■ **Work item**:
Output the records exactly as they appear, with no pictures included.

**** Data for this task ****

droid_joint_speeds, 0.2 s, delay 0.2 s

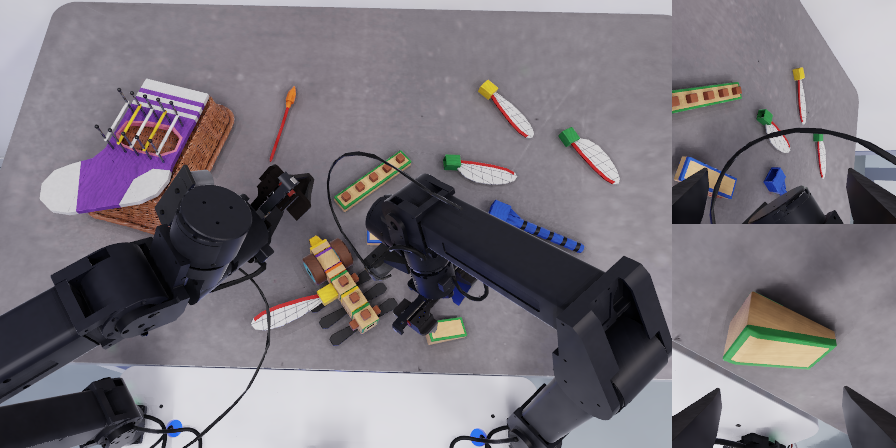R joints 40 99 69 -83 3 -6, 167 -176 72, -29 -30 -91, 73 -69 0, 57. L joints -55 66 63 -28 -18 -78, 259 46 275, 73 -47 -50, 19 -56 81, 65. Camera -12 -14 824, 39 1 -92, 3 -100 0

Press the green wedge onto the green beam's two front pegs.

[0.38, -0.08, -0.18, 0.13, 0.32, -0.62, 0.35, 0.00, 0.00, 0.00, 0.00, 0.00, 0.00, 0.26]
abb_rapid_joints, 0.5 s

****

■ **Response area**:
droid_joint_speeds, 0.2 s, delay 0.2 s

R joints 40 99 69 -83 3 -6, 167 -176 72, -29 -30 -91, 73 -69 0, 57. L joints -55 66 63 -28 -18 -78, 259 46 275, 73 -47 -50, 19 -56 81, 65. Camera -12 -14 824, 39 1 -92, 3 -100 0

Press the green wedge onto the green beam's two front pegs.

[0.38, -0.08, -0.18, 0.13, 0.32, -0.62, 0.35, 0.00, 0.00, 0.00, 0.00, 0.00, 0.00, 0.26]
abb_rapid_joints, 0.5 s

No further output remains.